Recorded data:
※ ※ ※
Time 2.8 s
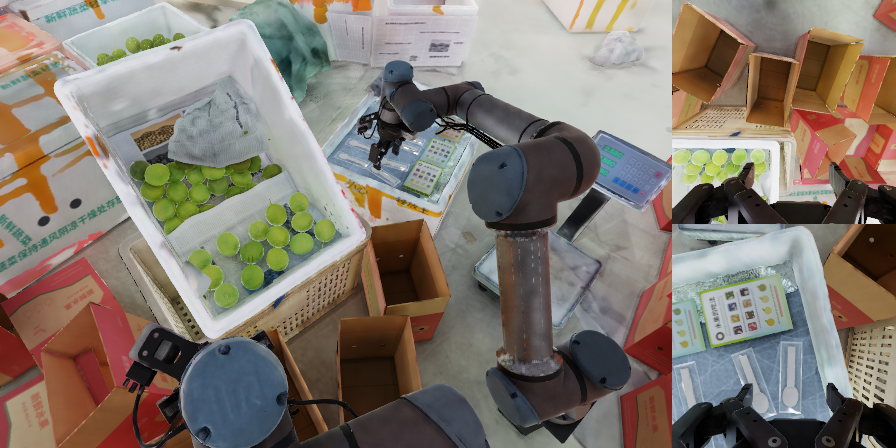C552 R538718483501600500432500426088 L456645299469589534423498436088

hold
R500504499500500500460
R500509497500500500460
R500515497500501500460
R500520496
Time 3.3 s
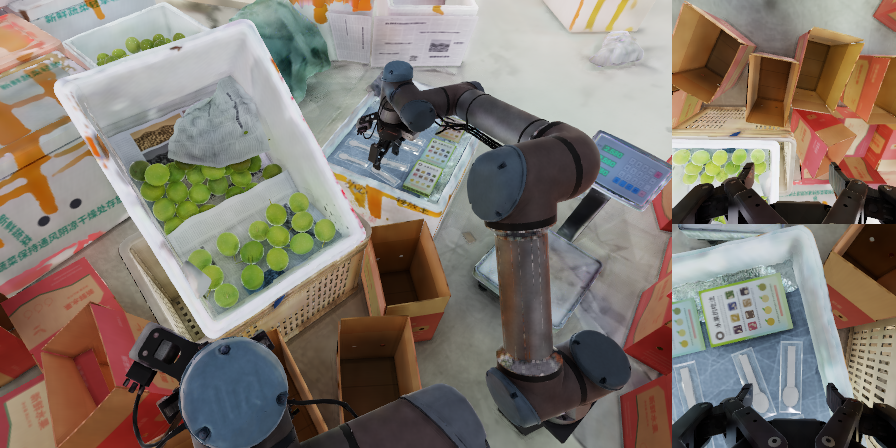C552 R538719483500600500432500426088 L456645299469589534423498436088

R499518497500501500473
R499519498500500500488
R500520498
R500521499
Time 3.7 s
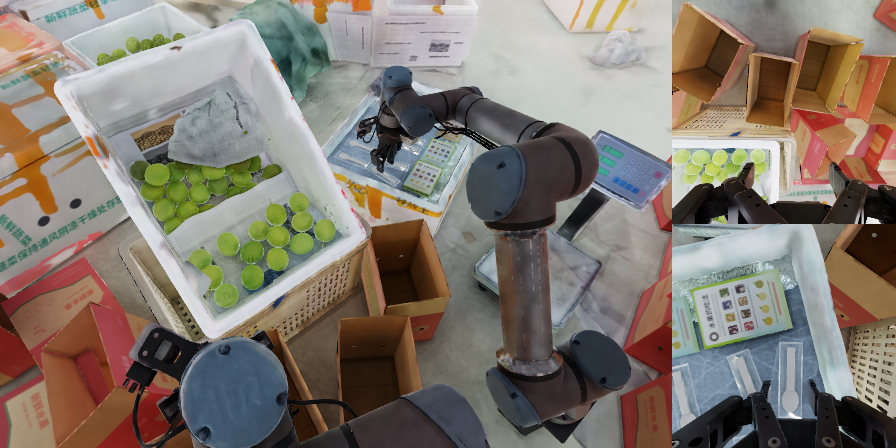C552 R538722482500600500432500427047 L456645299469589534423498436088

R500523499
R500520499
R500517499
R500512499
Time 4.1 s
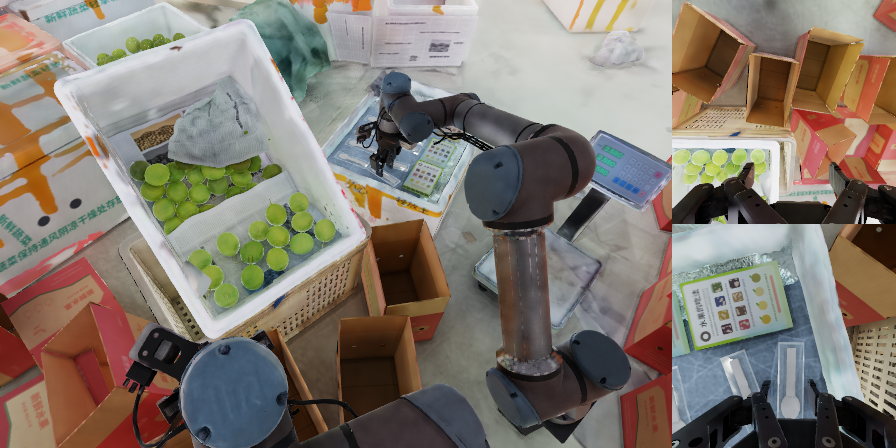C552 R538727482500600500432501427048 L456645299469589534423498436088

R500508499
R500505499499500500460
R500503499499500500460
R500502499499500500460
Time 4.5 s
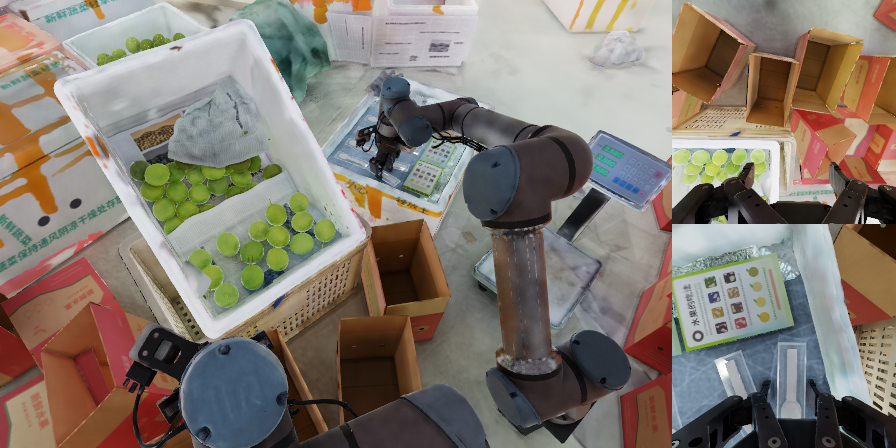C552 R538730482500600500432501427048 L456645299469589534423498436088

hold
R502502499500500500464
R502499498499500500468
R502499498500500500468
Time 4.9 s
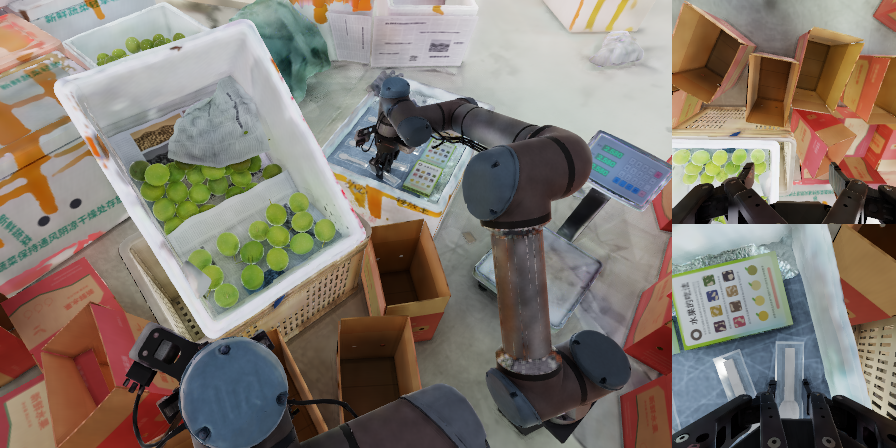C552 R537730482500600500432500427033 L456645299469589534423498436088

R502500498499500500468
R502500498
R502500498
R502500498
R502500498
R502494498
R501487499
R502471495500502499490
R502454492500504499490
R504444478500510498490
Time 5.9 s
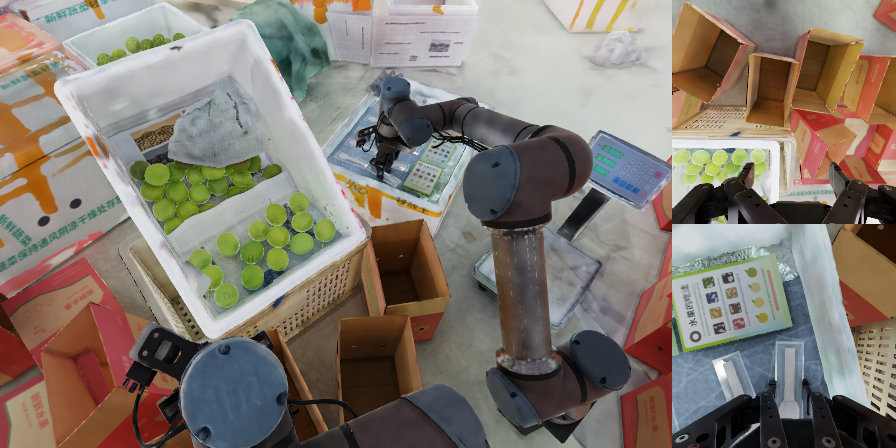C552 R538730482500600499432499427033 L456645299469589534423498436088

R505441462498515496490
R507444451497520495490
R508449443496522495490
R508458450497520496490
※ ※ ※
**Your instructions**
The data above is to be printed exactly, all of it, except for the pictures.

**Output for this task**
Time 2.8 s
C552 R538718483501600500432500426088 L456645299469589534423498436088

hold
R500504499500500500460
R500509497500500500460
R500515497500501500460
R500520496
Time 3.3 s
C552 R538719483500600500432500426088 L456645299469589534423498436088

R499518497500501500473
R499519498500500500488
R500520498
R500521499
Time 3.7 s
C552 R538722482500600500432500427047 L456645299469589534423498436088

R500523499
R500520499
R500517499
R500512499
Time 4.1 s
C552 R538727482500600500432501427048 L456645299469589534423498436088

R500508499
R500505499499500500460
R500503499499500500460
R500502499499500500460
Time 4.5 s
C552 R538730482500600500432501427048 L456645299469589534423498436088

hold
R502502499500500500464
R502499498499500500468
R502499498500500500468
Time 4.9 s
C552 R537730482500600500432500427033 L456645299469589534423498436088

R502500498499500500468
R502500498
R502500498
R502500498
R502500498
R502494498
R501487499
R502471495500502499490
R502454492500504499490
R504444478500510498490
Time 5.9 s
C552 R538730482500600499432499427033 L456645299469589534423498436088

R505441462498515496490
R507444451497520495490
R508449443496522495490
R508458450497520496490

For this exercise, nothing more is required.